Midsummer cheesecake

After a long period away from my baking oven, after tooooo much store bought desserts, after months living in the city of chocolate, Brussels, now I’m back to my kitchen!! Today’s cake is a delicious cheesecake perfect for summer dinners or a picnic with friends! Enjoy..

Ingredients

For the pie crust

– 200g of whole-wheat biscuits

– 60g of melted butter

– the juice of 1/2 lemon

For the filling

– 200g of Philadelphia

– 200g of ricotta

– 130g of granulated sugar

– 100g of cream

– 30g of yogurt

– 3 eggs

– 1/2 spoon of flour

– the bark of 1 lemon

– 1 vanilla bean

Midsummer cheesecake

Preheat the oven to 160°C  (320°F).

For the crust grind the biscuits finely in a food processor. Melt the butter in a saucepan and stir in the biscuits. Put the biscuits mixture in a cake pan and press firmly to cover the whole surface of the pan (edges included). Pour the lemon juice on the surface. Your crust is now ready to be covered by the cheese mixture.

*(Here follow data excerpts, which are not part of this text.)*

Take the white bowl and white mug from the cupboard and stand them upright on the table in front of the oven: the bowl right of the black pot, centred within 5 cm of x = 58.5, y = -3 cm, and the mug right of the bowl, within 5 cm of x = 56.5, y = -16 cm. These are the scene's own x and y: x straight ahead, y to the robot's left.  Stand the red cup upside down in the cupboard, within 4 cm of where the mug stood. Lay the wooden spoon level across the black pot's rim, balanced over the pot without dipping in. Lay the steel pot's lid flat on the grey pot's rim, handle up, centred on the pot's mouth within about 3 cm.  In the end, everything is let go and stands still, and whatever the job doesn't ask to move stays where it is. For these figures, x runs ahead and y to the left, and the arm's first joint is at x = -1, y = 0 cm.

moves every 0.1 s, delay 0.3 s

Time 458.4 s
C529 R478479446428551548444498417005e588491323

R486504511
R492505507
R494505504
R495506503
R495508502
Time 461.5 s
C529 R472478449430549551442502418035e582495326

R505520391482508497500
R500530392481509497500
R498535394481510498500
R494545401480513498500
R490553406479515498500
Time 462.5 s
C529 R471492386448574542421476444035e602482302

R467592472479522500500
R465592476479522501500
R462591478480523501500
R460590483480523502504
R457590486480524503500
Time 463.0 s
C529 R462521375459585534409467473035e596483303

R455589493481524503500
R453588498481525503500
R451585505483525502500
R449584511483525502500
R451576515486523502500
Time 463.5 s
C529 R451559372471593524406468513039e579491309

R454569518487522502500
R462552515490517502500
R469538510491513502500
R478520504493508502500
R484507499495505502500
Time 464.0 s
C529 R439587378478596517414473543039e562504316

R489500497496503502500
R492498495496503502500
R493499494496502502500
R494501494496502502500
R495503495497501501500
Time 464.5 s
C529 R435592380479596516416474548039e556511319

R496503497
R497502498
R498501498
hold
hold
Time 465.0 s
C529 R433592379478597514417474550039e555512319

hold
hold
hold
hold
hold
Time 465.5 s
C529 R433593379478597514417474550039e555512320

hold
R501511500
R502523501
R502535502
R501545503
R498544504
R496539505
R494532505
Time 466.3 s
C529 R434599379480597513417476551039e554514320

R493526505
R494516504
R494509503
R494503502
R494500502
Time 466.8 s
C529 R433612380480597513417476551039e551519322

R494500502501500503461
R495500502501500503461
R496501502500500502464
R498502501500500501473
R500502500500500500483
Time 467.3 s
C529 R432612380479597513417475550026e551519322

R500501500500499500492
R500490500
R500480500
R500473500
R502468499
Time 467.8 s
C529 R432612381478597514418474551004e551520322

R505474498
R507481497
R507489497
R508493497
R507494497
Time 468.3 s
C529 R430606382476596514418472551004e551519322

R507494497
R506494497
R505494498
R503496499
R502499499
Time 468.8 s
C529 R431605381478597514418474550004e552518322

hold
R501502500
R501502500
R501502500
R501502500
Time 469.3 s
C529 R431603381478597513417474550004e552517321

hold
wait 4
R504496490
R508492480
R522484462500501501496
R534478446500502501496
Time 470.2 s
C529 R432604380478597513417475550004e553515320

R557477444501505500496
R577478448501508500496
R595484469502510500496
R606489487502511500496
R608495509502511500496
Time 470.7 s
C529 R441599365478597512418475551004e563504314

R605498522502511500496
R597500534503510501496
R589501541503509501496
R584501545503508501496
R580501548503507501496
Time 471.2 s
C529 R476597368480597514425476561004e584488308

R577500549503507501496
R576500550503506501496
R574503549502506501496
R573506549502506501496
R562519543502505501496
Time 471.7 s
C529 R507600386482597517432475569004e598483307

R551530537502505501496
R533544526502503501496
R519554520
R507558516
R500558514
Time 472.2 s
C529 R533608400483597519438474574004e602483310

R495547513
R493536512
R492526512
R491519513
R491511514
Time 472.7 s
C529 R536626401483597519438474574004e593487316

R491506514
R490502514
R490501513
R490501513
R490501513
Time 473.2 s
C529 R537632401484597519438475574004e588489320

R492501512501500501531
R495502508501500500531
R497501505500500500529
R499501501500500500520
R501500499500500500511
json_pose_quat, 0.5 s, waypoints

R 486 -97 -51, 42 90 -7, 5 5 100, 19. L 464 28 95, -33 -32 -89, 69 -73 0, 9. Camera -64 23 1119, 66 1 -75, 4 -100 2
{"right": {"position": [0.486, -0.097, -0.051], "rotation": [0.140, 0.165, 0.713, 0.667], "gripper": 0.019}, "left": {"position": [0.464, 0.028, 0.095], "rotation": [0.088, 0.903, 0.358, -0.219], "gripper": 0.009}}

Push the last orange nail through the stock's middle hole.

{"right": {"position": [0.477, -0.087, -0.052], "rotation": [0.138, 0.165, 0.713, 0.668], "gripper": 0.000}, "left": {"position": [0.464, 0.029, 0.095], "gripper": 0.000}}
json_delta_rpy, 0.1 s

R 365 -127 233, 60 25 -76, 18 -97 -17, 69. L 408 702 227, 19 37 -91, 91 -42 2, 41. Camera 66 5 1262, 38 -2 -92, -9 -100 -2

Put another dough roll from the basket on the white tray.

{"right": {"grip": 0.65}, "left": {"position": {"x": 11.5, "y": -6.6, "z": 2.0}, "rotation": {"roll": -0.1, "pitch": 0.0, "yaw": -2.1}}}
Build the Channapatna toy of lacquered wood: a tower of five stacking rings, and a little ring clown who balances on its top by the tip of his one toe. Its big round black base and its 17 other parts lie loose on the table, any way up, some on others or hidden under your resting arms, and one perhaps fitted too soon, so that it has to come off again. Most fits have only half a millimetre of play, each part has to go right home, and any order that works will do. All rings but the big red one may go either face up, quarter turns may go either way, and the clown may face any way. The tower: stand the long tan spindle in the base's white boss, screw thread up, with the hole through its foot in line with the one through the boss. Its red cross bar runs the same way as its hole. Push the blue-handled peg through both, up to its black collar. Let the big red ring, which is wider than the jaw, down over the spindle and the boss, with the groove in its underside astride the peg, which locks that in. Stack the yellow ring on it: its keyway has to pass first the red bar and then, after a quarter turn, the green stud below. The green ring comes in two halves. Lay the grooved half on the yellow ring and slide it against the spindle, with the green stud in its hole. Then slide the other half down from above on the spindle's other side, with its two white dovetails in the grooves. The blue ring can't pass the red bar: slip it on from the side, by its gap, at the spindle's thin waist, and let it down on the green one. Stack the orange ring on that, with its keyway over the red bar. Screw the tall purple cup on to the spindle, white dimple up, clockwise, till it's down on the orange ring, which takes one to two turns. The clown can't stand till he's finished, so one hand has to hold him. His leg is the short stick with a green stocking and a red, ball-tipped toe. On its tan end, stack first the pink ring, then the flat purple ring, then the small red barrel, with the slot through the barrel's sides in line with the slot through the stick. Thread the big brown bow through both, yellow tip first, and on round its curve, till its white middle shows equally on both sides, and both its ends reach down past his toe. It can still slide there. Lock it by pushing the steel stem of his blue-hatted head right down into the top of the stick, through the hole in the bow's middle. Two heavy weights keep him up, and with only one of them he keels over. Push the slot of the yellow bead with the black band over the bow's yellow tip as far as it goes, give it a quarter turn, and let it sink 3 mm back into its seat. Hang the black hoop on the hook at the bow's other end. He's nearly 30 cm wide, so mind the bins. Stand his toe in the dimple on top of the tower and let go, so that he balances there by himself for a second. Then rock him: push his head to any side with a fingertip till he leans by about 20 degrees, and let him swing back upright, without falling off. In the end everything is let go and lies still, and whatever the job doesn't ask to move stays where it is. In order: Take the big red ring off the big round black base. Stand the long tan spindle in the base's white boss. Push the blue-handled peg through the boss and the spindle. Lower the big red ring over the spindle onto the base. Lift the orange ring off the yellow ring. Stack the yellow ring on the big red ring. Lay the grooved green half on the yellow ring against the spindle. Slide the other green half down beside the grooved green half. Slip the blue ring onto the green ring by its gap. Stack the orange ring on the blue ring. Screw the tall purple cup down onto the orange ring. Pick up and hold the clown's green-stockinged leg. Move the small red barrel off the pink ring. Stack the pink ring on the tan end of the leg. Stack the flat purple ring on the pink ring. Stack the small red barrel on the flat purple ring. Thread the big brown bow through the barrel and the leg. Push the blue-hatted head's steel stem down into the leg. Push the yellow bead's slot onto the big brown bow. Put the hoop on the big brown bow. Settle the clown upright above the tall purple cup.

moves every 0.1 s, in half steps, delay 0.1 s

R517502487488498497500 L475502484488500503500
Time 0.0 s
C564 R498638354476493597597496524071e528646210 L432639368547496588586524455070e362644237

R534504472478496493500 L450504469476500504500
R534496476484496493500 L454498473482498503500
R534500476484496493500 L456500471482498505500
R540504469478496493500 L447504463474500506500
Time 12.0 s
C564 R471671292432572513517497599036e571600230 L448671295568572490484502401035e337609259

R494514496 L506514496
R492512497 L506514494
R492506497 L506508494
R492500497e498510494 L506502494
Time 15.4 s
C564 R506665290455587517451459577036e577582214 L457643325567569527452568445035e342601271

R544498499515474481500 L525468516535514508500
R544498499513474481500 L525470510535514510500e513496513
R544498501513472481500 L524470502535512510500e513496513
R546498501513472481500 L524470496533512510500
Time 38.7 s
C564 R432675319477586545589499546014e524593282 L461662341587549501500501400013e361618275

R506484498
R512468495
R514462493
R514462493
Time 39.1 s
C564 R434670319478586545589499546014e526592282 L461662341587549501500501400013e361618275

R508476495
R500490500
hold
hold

For the filling put the ricotta, the Philadelphia, the sugar, the cream, the yogurt, the eggs, the vanilla and the lemon  bark in a large bowl and mix slowly. Stir in the flour.

Midsummer cheesecake

Pour the cheese mixture on the biscuits crust and bake for 1 hour (160°C – 320°F).

Let the cheesecake cool for 2 hours and conserve it in the fridge. Serve the cake at room temperature and decorate it giving vent to your creativity!